Texas district Judge Keith Ellison has invalided an arbitrator's ruling that ordered Section 8 developer Timegate to repay the game's publisher, SouthPeak, $7.3 million in allegedly misused development funds. The ruling also rewrote Timegate's publishing contract with SouthPeak, granting SouthPeak a permanent license for Section 8's IP and its sequels.

The arbitrator's decision was thrown out on the grounds that the rewritten publishing contract did not match the intent of the original document. Arbitrators are allowed to rewrite legally binding agreements, but only so long as the resulting agreement matches the spirit of the original document.
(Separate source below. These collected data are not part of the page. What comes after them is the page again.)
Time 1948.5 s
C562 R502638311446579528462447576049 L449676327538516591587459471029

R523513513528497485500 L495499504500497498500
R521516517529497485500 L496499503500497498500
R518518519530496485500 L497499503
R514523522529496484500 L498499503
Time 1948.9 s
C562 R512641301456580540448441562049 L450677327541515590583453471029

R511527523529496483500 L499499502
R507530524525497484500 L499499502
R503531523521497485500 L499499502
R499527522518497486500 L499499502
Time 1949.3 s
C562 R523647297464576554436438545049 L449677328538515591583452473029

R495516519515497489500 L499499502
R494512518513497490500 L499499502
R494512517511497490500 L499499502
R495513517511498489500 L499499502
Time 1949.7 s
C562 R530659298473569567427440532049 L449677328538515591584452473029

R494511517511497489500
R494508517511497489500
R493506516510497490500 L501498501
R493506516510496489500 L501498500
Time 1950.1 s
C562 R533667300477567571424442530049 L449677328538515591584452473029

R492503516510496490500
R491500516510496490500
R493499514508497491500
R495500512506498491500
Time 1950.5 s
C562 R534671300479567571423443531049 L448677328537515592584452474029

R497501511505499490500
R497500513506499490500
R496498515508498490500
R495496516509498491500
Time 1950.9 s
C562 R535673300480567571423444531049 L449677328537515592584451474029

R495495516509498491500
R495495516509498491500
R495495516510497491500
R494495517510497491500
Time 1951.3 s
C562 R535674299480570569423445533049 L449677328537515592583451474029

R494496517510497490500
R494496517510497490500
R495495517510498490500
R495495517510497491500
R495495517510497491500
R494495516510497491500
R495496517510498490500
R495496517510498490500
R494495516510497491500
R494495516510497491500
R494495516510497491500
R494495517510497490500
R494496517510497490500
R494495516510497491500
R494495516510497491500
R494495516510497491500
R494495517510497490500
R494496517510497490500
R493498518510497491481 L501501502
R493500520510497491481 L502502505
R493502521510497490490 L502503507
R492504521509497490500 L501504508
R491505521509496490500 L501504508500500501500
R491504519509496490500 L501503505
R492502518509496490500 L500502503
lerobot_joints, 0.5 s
Timegate and SouthPeak's original publishing agreement was very clear that Timegate would retain all IP rights for the brand -- changing this was beyond the scope of the original contract's intent and was therefore inappropriate.

This all started back in the neolithic caveman days of 2009, when Timegate sued SouthPeak, claiming that the publisher had altered revenue reports in order to retain royalties meant for Timegate, which is embezzlement.

SouthPeak countersued, claiming that Timegate fraudulently misrepresented itself in order to convince SouthPeak (which acquired original Section 8 publisher Gamecock) to enter into the publishing agreement. It also claimed that Section 8's lackluster retail performance was solely Timegate's fault, and that Timegate had failed to contribute a required $2.5 million in development funds, misused the $7.5 million in development funds provided by SouthPeak, and failed to give SouthPeak revenue from Section 8's PC sequel and PS3 port.

This tale is likely far from over, however, as SouthPeak still has the ability to appeal Judge Ellison's ruling.